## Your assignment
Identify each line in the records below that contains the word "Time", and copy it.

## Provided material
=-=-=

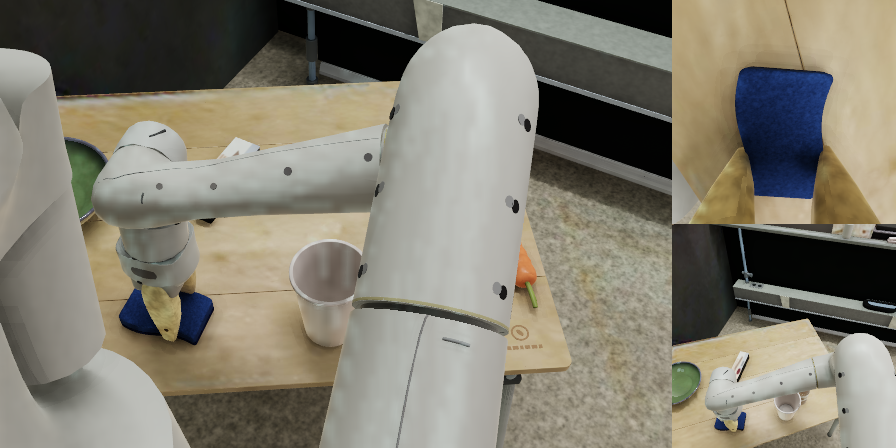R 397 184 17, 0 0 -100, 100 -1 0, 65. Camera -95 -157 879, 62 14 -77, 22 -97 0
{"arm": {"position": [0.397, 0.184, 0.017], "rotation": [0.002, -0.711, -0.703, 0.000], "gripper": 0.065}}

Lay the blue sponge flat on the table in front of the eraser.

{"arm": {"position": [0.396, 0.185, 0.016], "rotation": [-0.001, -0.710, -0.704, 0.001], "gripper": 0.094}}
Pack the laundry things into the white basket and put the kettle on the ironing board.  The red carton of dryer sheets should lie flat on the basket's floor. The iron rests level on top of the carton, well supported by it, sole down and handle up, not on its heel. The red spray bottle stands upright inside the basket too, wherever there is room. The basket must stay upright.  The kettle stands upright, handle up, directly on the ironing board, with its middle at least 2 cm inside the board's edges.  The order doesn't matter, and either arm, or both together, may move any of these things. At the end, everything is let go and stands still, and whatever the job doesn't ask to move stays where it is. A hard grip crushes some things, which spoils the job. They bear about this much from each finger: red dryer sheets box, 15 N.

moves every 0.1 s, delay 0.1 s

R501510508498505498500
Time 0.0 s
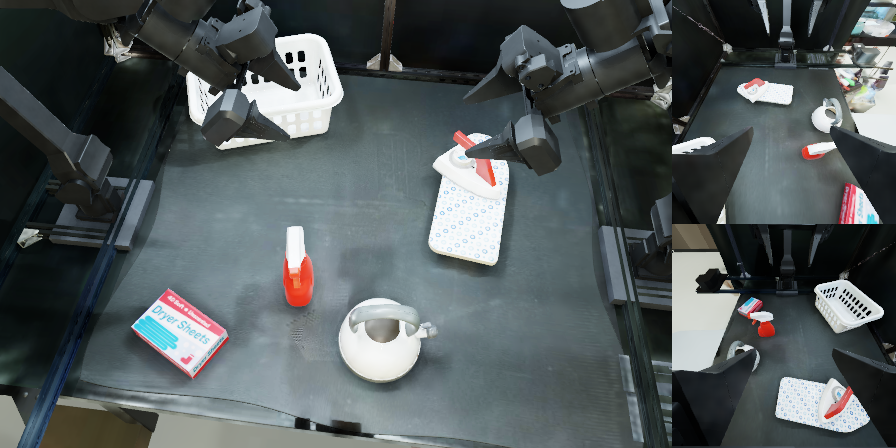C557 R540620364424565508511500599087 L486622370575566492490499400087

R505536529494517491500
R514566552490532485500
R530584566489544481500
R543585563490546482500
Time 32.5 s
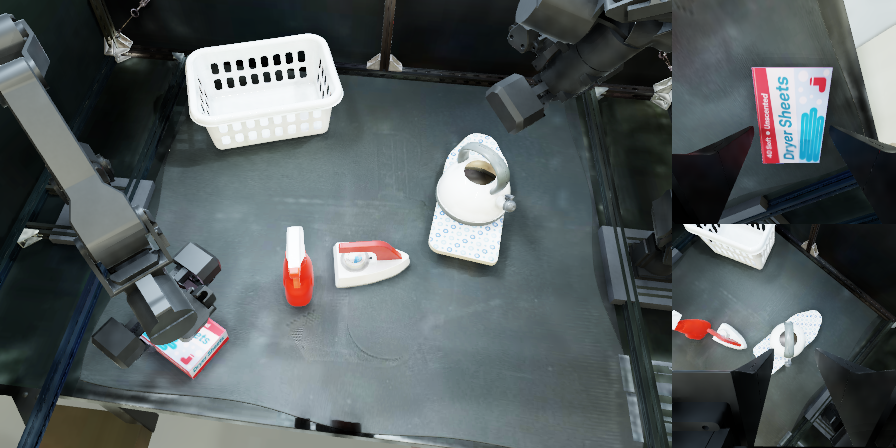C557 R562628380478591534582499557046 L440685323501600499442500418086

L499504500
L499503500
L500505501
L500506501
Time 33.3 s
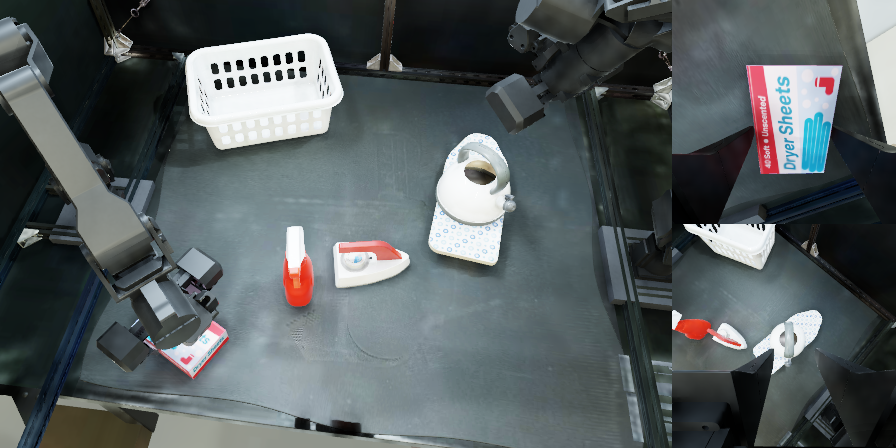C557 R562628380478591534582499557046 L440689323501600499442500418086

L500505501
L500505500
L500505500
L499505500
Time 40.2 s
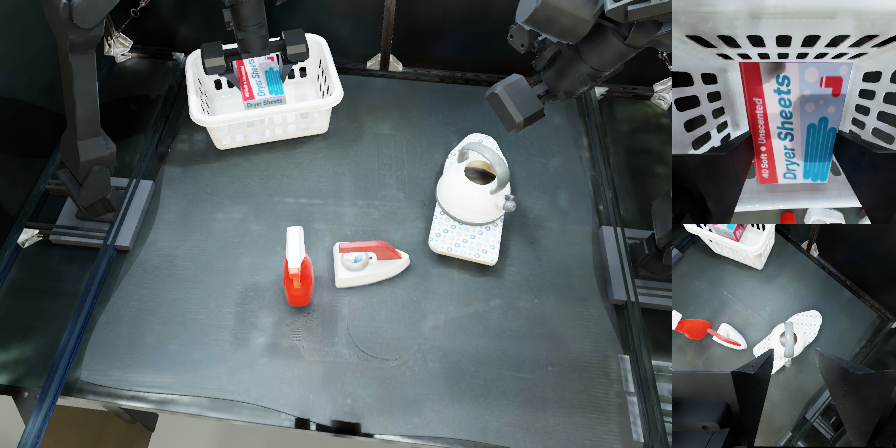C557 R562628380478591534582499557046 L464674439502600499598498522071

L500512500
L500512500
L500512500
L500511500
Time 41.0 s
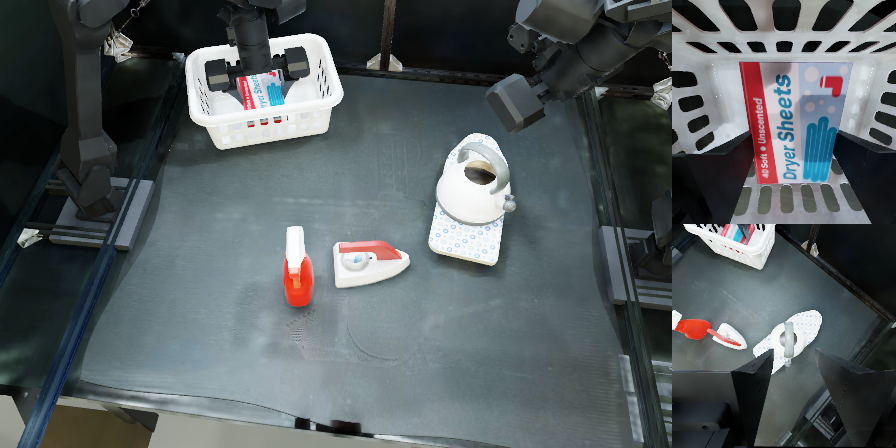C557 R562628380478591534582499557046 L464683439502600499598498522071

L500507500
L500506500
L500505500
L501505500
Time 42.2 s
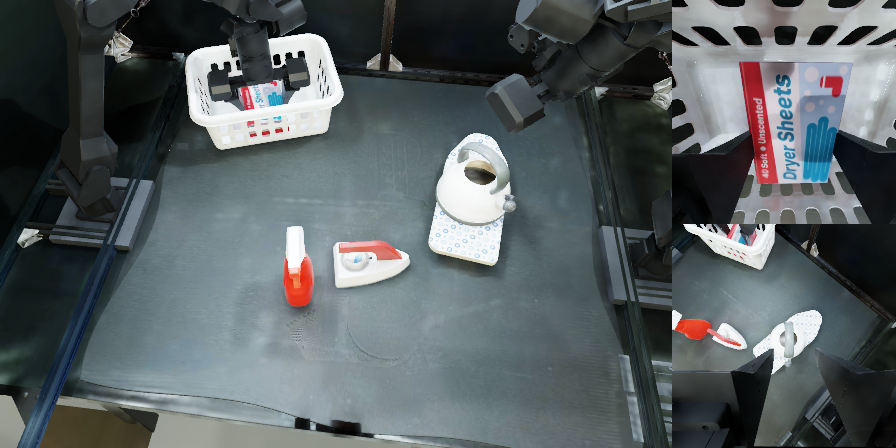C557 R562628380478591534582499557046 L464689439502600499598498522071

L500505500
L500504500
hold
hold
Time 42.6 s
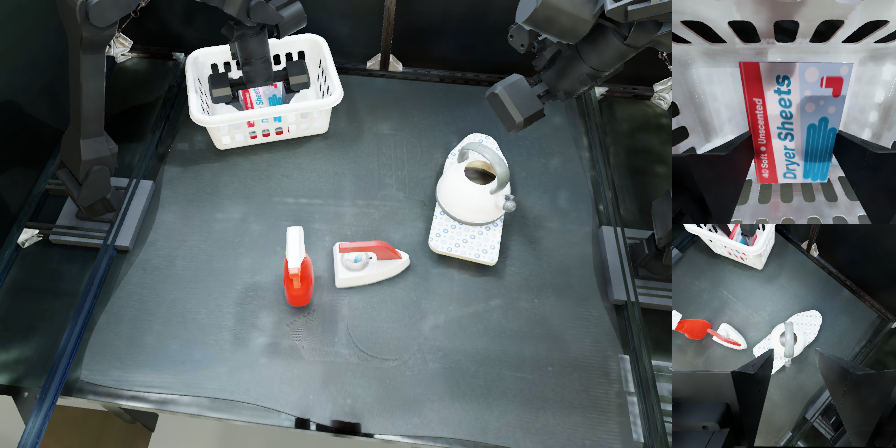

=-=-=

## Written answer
Time 0.0 s
Time 32.5 s
Time 33.3 s
Time 40.2 s
Time 41.0 s
Time 42.2 s
Time 42.6 s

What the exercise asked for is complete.